Engineering Constraints and Research

Researchers don’t like being engineers and engineers don’t like being researchers. Elon Musk had an inflammatory tweet where he broadly put researchers at major labs in the engineering camp. I will repeat a motif but I view these camps on a continuum. There are researchers, R\&D engineers and engineers. I like to think of engineering as the implementation side of what is known. R\&D engineering is taking research and developing what can be implemented. Researching is discovering what is unknown. Engineering is primarily working with the discrete and known. There is a lot of practical research in the R\&D process because engineering can be more discrete in practice than researching. Once something is known, we don’t necessarily know if it can be implemented or is useful to implement. That is the practical side.

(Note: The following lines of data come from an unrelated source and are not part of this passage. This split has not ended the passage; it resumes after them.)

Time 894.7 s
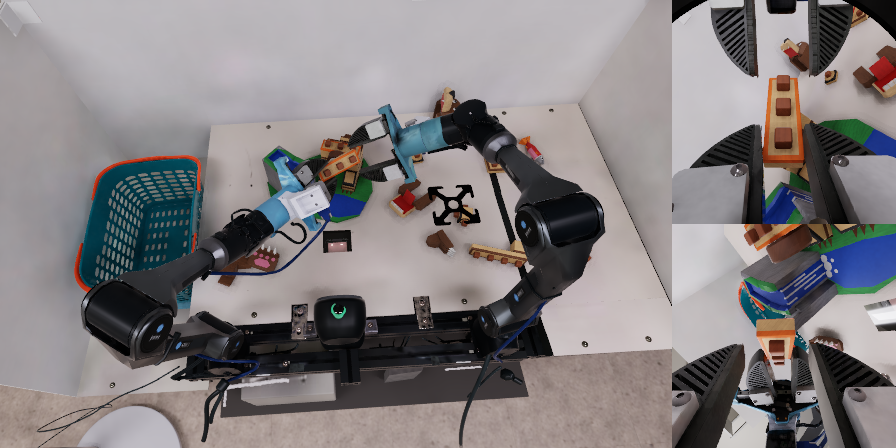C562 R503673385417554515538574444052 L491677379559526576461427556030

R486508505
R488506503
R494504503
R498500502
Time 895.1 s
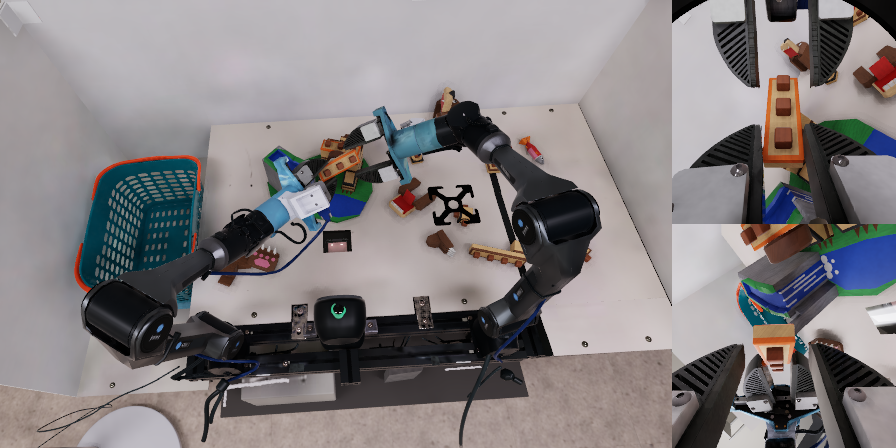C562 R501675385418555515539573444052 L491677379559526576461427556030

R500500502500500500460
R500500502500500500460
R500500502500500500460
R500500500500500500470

Engineering needs to work with the discrete. That might mean answering the question of when ICL and when fine-tuning. There are pros and cons to both strategies. Oftentimes, solutions in fields are presented as barbells. Solutions cluster around two central designs with a barren middle ground. This is due to the discrete nature of engineering. A great example would be a solution where you can eke out marginal gains from ICL using a complex system as opposed to fine-tuning (you can also consider a reverse case). If the gains from your complex system are marginal then it is not worth the complexity. It would be a poorly implemented solution in the middle of the ICL, fine-tuning barbell.

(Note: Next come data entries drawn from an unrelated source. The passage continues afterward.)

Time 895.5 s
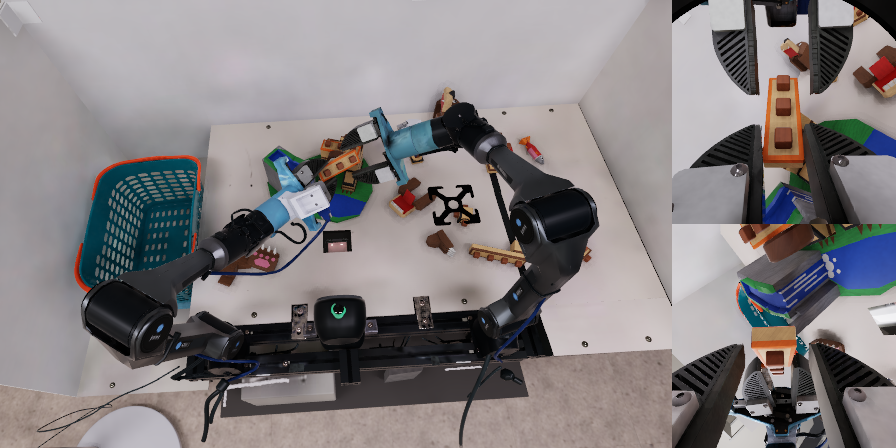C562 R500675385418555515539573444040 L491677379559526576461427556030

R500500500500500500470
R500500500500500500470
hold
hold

Some of the major areas of research in ML are limited by noise/variance/etc. How do you get a model to learn? How few samples do you need to represent your distribution? How do you better represent your distribution? These are all research questions and important ones! What is known from these may be implemented. I have found much of the gesturing at continual learning covers those areas of ML research. Research in this area shifts the equilibrium of engineering implementations of models.

Let’s consider the situation that a researcher creates an architecture where the model can learn from single samples with abnormally low variance. This shifts the equilibrium. Now, once you saturate context you can train the model on the context and remove any sub-system context management schemes you might have implemented. All of a sudden, something like RLM is not needed. This would be magical. If I were a betting man then I would say that we will improve in this regard but RLM or similar systems will be used because they allow augmentation and rumination over data. That will allow better training.

Conclusion

Continual learning is in vogue. I expect it to simmer down beneath the surface of ML discourse. Most of the learning paradigm used for LLMs and LLM systems has to do with engineering optimization. Continual learning is a nice marketing term to throw on top of the idea of killing the context window. However, the linguistic restrictions it seems to carry are counterproductive.

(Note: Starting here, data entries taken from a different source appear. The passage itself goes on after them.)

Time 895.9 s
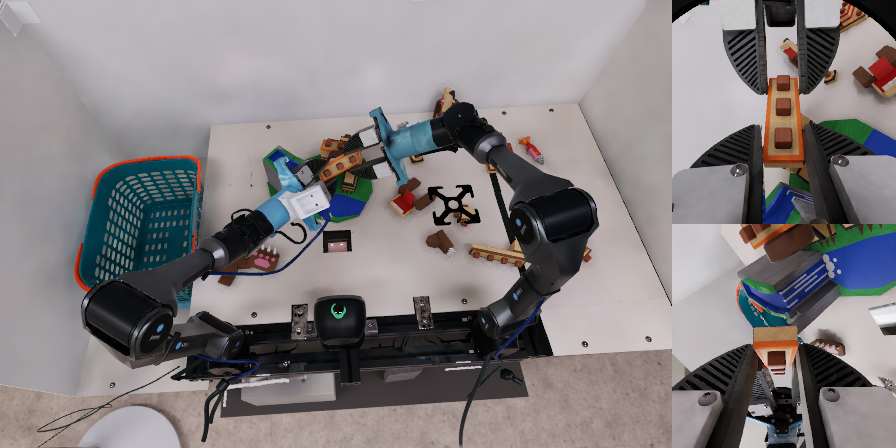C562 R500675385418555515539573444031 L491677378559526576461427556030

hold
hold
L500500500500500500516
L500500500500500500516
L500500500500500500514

What we are pointing at is the research and engineering tradeoffs for how we build LLM systems. It is early days in these designs so the false choice between weight updates and input engineering appear to be at odds. In fact, continual learning is pointing at the engineering equilibrium inherent in these systems. Those proposing the idea of continual learning are still pointing at age old questions in ML research. However, there is no real contention. The shift of this research will only shift engineering choices.

The real discussion is where we think the equilibrium exists in the future. System LLM people think it will be closer to small batch weight updates. Sub-system LLM people think that it will be closer to an RLM implementation with longer and longer contexts. Here I try to explore my thinking and bridge the continuum as opposed to adhering to a single side. I am biased and will not pretend I was strict in my adherence. I am predominately on the side of LLMs as a sub-system. This debate is interesting and only time will tell who is correct.

If I am mischaracterizing something then please correct me! I’m always happy to refine my thinking.